Ustadz Jaki selalu was-was karena dokter Randi masih bekerja di rumah sakit yang sama dengan Shinta, namun Shinta selalu menghindar jika di dekati ataupun berpapasan dengan dokter Randi.
"Awww... Bie.. bie... perutku rasanya sakit sekali," Rhea membangunkan suaminya dengan mengguncang-guncang lengan suaminya.
"Emmm... kenapa Sayang, apanya yang sakit?" Ustadz Fariz segera bangun dengan cemas dan memegangi kedua pundak istrinya.
"Perutku Bie, sepertinya.... sepertinya mau melahirkan," Rhea menjawabnya dengan berdesis menahan sakit.
"Sebentar, akan aku panggilkan Shinta," Ustadz Fariz segera beranjak dari ranjang dan berjalan ke kamar Ustadz Jaki.
Tok... tok... tok...
Ustadz Fariz mengetuk pintu Ustadz Jaki dengan tergesa-gesa dan terus menerus tanpa jeda.
Ceklek!
Pintu kamar pun di buka, tampak Ustadz Jaki yang baru memakai kaosnya dan sarungnya. Kemudian Ustadz Jaki keluar dari kamarnya dan menutup pintunya kembali.
"Apaan sih, malam-malam ganggu orang mulu," Ustadz Jaki sewot berbicara pada Ustadz Fariz dengan membenarkan sarungnya.
"Eh abis ngapain, ngadon ya? Ck, ngadon mulu, jangan sering-sering entar gak jadi-jadi," Ustadz Fariz menggoda Ustadz Jaki dengan candaannya, sepertinya dia lupa akan tujuannya.
"Sok tau, ngapain sih ke sini, cepetan, tanggung nih," ucap Ustadz Jaki kesal sambil melihat miliknya yang masih tegak berdiri di dalam sarungnya.

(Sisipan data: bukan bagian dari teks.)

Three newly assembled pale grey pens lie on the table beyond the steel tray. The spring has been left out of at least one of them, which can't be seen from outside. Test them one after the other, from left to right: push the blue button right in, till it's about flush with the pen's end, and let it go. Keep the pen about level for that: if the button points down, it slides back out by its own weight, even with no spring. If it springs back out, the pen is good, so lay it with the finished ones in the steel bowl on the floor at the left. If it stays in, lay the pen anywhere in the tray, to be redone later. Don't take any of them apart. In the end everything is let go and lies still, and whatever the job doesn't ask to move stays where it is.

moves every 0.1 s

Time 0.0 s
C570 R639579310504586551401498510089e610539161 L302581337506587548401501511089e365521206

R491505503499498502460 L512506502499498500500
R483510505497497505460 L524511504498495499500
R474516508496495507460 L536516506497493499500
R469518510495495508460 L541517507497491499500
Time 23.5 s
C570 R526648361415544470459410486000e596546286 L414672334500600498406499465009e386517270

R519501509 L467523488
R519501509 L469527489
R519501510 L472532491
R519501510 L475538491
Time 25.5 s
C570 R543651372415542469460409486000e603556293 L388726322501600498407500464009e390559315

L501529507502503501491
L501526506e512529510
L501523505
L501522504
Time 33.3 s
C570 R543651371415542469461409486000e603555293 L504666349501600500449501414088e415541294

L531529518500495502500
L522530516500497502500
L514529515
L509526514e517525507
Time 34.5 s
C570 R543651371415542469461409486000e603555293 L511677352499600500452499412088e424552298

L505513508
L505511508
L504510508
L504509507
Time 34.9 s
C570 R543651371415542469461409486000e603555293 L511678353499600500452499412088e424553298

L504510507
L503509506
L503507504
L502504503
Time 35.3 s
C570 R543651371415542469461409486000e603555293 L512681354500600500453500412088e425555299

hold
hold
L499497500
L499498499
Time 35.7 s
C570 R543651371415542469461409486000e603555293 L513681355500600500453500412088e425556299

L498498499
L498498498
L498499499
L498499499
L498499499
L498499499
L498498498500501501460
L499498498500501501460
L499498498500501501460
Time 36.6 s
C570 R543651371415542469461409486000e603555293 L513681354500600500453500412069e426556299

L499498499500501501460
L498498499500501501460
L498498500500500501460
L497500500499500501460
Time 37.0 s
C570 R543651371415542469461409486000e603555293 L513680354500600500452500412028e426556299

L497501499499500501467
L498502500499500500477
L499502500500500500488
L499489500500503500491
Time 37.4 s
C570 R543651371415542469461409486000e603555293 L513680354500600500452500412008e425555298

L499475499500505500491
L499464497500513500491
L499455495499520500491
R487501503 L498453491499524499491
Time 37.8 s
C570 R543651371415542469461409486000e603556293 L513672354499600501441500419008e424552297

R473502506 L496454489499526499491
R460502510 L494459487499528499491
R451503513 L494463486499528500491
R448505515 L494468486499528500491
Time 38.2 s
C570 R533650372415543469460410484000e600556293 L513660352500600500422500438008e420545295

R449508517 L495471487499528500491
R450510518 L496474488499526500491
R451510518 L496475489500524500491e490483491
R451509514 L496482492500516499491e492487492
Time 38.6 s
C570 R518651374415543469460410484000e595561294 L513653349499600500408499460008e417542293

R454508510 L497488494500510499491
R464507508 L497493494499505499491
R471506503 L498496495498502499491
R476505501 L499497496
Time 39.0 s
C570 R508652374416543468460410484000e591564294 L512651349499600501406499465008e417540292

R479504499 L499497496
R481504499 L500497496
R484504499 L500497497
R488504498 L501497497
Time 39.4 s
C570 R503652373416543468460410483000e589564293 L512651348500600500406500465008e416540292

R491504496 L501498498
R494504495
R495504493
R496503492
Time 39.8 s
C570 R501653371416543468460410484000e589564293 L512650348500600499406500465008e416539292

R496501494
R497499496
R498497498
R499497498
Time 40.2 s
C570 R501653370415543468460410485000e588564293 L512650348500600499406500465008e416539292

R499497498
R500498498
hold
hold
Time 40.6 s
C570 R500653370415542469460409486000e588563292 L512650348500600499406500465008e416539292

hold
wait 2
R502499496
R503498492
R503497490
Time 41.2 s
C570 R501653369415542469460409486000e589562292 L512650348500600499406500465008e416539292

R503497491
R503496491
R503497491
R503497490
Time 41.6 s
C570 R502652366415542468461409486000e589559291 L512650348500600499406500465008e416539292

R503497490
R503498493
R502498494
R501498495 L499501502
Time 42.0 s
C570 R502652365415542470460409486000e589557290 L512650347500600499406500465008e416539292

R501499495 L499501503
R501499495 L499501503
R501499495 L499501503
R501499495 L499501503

Ustadz Fariz pun mengikuti arah pandang Ustadz Jaki yang sedang melihat ke bawah di mana miliknya berada. Seketika Ustadz Fariz tertawa melihat milik Ustadz Jaki yang masih berdiri tegak di dalam sarungnya.
"Hahaha... belum kelar?" tanya Ustadz Fariz sambil tertawa.
"Separuh jalan. Ngapain ke sini, cepetan, nggedor pintu kamar kayak orang kesetanan," Ustadz Jaki masih berucap kesal pada Ustadz Fariz.
"Oh iya, gawat, darurat, cepetan bantuin. Sepertinya Zahra mau melahirkan. Cepat panggil Shinta," Ustadz Fariz kini kembali panik.
"Hah, lahiran?" Ustadz Jaki mencoba membenarkan pendengarannya dengan bertanya kembali pada Ustadz Fariz.
Ustadz Fariz mengangguk cepat dan mendorong tubuh Ustadz Jaki masuk ke dalam kamarnya untuk memanggil Shinta.
__ADS_1
"Cepetan panggil Shinta. Aku tunggu di kamar," setelah mengucapkan itu Ustadz Fariz bergegas kembali ke kamarnya.
"Sayang, ada iklan. Kamu disuruh ke kamar sebelah, sepertinya Rhea mau melahirkan," Ustadz Jaki dengan santainya mengatakannya pada Shinta.
"Apa? Melahirkan?" Shinta bertanya untuk memastikan sambil beranjak mengambil pakaiannya di lemari.
"Iya, barusan Ustadz Fariz bilang gitu," Ustadz Jaki masih berbicara dengan santai.
"Issh... kamu tuh santai banget ngomongnya. Cepetan ganti baju. Aku tunggu di kamar mereka," Shinta tergesa-gesa memakai pakaiannya.
"Ngapain buru-buru sih, kita kan belum selesai," ucap Ustadz Jaki sambil menaik turunkan alisnya.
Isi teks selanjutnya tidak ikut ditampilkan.